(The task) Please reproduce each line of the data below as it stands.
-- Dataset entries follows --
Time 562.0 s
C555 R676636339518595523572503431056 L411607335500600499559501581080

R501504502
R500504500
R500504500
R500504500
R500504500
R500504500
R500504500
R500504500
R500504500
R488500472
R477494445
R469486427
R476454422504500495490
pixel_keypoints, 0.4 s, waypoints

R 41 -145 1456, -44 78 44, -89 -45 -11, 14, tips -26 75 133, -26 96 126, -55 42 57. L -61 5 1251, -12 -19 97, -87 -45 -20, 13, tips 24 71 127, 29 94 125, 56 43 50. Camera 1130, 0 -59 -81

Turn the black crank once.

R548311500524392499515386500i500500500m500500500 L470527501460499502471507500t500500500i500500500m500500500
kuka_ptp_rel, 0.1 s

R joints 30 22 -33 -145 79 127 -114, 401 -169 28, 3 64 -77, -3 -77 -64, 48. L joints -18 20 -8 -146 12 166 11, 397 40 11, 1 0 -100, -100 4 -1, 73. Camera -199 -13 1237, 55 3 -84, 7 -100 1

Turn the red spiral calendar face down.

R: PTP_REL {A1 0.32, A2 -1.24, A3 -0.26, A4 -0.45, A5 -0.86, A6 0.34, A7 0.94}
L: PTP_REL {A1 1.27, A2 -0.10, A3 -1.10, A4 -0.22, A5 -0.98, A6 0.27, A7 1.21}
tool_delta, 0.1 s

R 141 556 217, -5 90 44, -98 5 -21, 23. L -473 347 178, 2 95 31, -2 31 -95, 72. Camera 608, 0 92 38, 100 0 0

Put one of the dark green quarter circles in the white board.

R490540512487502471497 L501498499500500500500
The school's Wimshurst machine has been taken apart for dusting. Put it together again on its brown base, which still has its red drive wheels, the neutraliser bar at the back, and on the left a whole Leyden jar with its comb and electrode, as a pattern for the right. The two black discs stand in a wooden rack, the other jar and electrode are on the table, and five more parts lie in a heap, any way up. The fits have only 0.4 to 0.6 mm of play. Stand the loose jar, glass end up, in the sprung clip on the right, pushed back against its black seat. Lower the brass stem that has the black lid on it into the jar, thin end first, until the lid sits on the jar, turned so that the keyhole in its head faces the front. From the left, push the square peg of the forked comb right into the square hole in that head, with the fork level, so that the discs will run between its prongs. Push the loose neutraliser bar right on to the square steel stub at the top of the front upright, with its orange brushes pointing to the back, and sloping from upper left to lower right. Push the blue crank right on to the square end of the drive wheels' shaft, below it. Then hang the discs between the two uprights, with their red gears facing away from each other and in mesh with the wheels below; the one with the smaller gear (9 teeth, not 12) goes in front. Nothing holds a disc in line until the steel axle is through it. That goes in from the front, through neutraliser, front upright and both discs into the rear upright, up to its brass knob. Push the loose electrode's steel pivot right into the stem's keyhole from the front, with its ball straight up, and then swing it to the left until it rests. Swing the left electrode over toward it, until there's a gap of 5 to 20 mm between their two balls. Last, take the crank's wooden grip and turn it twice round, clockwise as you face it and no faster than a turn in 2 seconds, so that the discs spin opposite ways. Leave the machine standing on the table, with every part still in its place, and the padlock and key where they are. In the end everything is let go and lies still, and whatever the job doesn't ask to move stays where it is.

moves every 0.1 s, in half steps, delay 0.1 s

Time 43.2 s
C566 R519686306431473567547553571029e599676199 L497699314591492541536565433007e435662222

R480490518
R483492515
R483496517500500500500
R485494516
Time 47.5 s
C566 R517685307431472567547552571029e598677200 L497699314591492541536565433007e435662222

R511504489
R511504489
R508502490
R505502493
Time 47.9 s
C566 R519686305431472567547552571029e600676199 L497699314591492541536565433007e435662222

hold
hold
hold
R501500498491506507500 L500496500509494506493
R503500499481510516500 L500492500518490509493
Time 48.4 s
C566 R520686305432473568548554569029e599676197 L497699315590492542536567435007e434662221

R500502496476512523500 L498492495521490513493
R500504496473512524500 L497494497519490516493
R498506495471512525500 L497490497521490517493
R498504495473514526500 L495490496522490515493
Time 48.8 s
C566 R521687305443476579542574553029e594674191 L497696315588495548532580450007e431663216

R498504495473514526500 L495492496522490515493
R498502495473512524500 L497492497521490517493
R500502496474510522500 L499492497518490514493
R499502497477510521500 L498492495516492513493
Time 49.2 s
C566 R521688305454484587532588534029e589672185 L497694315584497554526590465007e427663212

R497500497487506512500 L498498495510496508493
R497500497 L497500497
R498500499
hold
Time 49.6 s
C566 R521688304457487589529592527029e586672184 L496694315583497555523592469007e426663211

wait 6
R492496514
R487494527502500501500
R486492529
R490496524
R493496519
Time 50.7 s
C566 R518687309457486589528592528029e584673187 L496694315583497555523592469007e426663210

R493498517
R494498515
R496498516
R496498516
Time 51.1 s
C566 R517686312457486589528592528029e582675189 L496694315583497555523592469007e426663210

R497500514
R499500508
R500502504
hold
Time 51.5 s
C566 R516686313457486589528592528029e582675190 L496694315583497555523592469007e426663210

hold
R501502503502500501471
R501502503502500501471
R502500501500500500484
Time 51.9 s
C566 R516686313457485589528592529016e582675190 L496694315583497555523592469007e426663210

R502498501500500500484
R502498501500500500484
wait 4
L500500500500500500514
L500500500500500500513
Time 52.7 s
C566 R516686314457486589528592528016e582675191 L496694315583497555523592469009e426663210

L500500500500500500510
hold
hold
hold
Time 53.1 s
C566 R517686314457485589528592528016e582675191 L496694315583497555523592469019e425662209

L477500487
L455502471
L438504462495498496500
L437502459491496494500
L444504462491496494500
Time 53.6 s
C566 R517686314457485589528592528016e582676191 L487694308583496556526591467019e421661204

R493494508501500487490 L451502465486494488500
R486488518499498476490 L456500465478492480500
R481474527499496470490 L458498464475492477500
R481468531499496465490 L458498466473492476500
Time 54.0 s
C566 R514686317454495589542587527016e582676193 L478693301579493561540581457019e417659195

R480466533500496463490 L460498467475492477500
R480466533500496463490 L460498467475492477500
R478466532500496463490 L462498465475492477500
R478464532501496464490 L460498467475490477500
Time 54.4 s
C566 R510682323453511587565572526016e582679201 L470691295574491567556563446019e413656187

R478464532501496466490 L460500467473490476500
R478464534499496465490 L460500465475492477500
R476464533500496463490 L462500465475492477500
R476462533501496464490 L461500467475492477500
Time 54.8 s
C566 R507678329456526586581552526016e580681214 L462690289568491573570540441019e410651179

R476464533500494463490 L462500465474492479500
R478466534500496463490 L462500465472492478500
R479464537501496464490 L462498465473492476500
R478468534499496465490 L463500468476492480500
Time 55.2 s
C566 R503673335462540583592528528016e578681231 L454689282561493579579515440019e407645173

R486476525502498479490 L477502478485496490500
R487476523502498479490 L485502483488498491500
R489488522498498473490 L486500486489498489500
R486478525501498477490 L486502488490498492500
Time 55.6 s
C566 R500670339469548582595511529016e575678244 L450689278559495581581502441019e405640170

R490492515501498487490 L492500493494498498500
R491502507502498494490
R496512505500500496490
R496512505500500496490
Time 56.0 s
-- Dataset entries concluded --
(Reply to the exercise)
Time 562.0 s
C555 R676636339518595523572503431056 L411607335500600499559501581080

R501504502
R500504500
R500504500
R500504500
R500504500
R500504500
R500504500
R500504500
R500504500
R488500472
R477494445
R469486427
R476454422504500495490
pixel_keypoints, 0.4 s, waypoints

R 41 -145 1456, -44 78 44, -89 -45 -11, 14, tips -26 75 133, -26 96 126, -55 42 57. L -61 5 1251, -12 -19 97, -87 -45 -20, 13, tips 24 71 127, 29 94 125, 56 43 50. Camera 1130, 0 -59 -81

Turn the black crank once.

R548311500524392499515386500i500500500m500500500 L470527501460499502471507500t500500500i500500500m500500500
kuka_ptp_rel, 0.1 s

R joints 30 22 -33 -145 79 127 -114, 401 -169 28, 3 64 -77, -3 -77 -64, 48. L joints -18 20 -8 -146 12 166 11, 397 40 11, 1 0 -100, -100 4 -1, 73. Camera -199 -13 1237, 55 3 -84, 7 -100 1

Turn the red spiral calendar face down.

R: PTP_REL {A1 0.32, A2 -1.24, A3 -0.26, A4 -0.45, A5 -0.86, A6 0.34, A7 0.94}
L: PTP_REL {A1 1.27, A2 -0.10, A3 -1.10, A4 -0.22, A5 -0.98, A6 0.27, A7 1.21}
tool_delta, 0.1 s

R 141 556 217, -5 90 44, -98 5 -21, 23. L -473 347 178, 2 95 31, -2 31 -95, 72. Camera 608, 0 92 38, 100 0 0

Put one of the dark green quarter circles in the white board.

R490540512487502471497 L501498499500500500500
The school's Wimshurst machine has been taken apart for dusting. Put it together again on its brown base, which still has its red drive wheels, the neutraliser bar at the back, and on the left a whole Leyden jar with its comb and electrode, as a pattern for the right. The two black discs stand in a wooden rack, the other jar and electrode are on the table, and five more parts lie in a heap, any way up. The fits have only 0.4 to 0.6 mm of play. Stand the loose jar, glass end up, in the sprung clip on the right, pushed back against its black seat. Lower the brass stem that has the black lid on it into the jar, thin end first, until the lid sits on the jar, turned so that the keyhole in its head faces the front. From the left, push the square peg of the forked comb right into the square hole in that head, with the fork level, so that the discs will run between its prongs. Push the loose neutraliser bar right on to the square steel stub at the top of the front upright, with its orange brushes pointing to the back, and sloping from upper left to lower right. Push the blue crank right on to the square end of the drive wheels' shaft, below it. Then hang the discs between the two uprights, with their red gears facing away from each other and in mesh with the wheels below; the one with the smaller gear (9 teeth, not 12) goes in front. Nothing holds a disc in line until the steel axle is through it. That goes in from the front, through neutraliser, front upright and both discs into the rear upright, up to its brass knob. Push the loose electrode's steel pivot right into the stem's keyhole from the front, with its ball straight up, and then swing it to the left until it rests. Swing the left electrode over toward it, until there's a gap of 5 to 20 mm between their two balls. Last, take the crank's wooden grip and turn it twice round, clockwise as you face it and no faster than a turn in 2 seconds, so that the discs spin opposite ways. Leave the machine standing on the table, with every part still in its place, and the padlock and key where they are. In the end everything is let go and lies still, and whatever the job doesn't ask to move stays where it is.

moves every 0.1 s, in half steps, delay 0.1 s

Time 43.2 s
C566 R519686306431473567547553571029e599676199 L497699314591492541536565433007e435662222

R480490518
R483492515
R483496517500500500500
R485494516
Time 47.5 s
C566 R517685307431472567547552571029e598677200 L497699314591492541536565433007e435662222

R511504489
R511504489
R508502490
R505502493
Time 47.9 s
C566 R519686305431472567547552571029e600676199 L497699314591492541536565433007e435662222

hold
hold
hold
R501500498491506507500 L500496500509494506493
R503500499481510516500 L500492500518490509493
Time 48.4 s
C566 R520686305432473568548554569029e599676197 L497699315590492542536567435007e434662221

R500502496476512523500 L498492495521490513493
R500504496473512524500 L497494497519490516493
R498506495471512525500 L497490497521490517493
R498504495473514526500 L495490496522490515493
Time 48.8 s
C566 R521687305443476579542574553029e594674191 L497696315588495548532580450007e431663216

R498504495473514526500 L495492496522490515493
R498502495473512524500 L497492497521490517493
R500502496474510522500 L499492497518490514493
R499502497477510521500 L498492495516492513493
Time 49.2 s
C566 R521688305454484587532588534029e589672185 L497694315584497554526590465007e427663212

R497500497487506512500 L498498495510496508493
R497500497 L497500497
R498500499
hold
Time 49.6 s
C566 R521688304457487589529592527029e586672184 L496694315583497555523592469007e426663211

wait 6
R492496514
R487494527502500501500
R486492529
R490496524
R493496519
Time 50.7 s
C566 R518687309457486589528592528029e584673187 L496694315583497555523592469007e426663210

R493498517
R494498515
R496498516
R496498516
Time 51.1 s
C566 R517686312457486589528592528029e582675189 L496694315583497555523592469007e426663210

R497500514
R499500508
R500502504
hold
Time 51.5 s
C566 R516686313457486589528592528029e582675190 L496694315583497555523592469007e426663210

hold
R501502503502500501471
R501502503502500501471
R502500501500500500484
Time 51.9 s
C566 R516686313457485589528592529016e582675190 L496694315583497555523592469007e426663210

R502498501500500500484
R502498501500500500484
wait 4
L500500500500500500514
L500500500500500500513
Time 52.7 s
C566 R516686314457486589528592528016e582675191 L496694315583497555523592469009e426663210

L500500500500500500510
hold
hold
hold
Time 53.1 s
C566 R517686314457485589528592528016e582675191 L496694315583497555523592469019e425662209

L477500487
L455502471
L438504462495498496500
L437502459491496494500
L444504462491496494500
Time 53.6 s
C566 R517686314457485589528592528016e582676191 L487694308583496556526591467019e421661204

R493494508501500487490 L451502465486494488500
R486488518499498476490 L456500465478492480500
R481474527499496470490 L458498464475492477500
R481468531499496465490 L458498466473492476500
Time 54.0 s
C566 R514686317454495589542587527016e582676193 L478693301579493561540581457019e417659195

R480466533500496463490 L460498467475492477500
R480466533500496463490 L460498467475492477500
R478466532500496463490 L462498465475492477500
R478464532501496464490 L460498467475490477500
Time 54.4 s
C566 R510682323453511587565572526016e582679201 L470691295574491567556563446019e413656187

R478464532501496466490 L460500467473490476500
R478464534499496465490 L460500465475492477500
R476464533500496463490 L462500465475492477500
R476462533501496464490 L461500467475492477500
Time 54.8 s
C566 R507678329456526586581552526016e580681214 L462690289568491573570540441019e410651179

R476464533500494463490 L462500465474492479500
R478466534500496463490 L462500465472492478500
R479464537501496464490 L462498465473492476500
R478468534499496465490 L463500468476492480500
Time 55.2 s
C566 R503673335462540583592528528016e578681231 L454689282561493579579515440019e407645173

R486476525502498479490 L477502478485496490500
R487476523502498479490 L485502483488498491500
R489488522498498473490 L486500486489498489500
R486478525501498477490 L486502488490498492500
Time 55.6 s
C566 R500670339469548582595511529016e575678244 L450689278559495581581502441019e405640170

R490492515501498487490 L492500493494498498500
R491502507502498494490
R496512505500500496490
R496512505500500496490
Time 56.0 s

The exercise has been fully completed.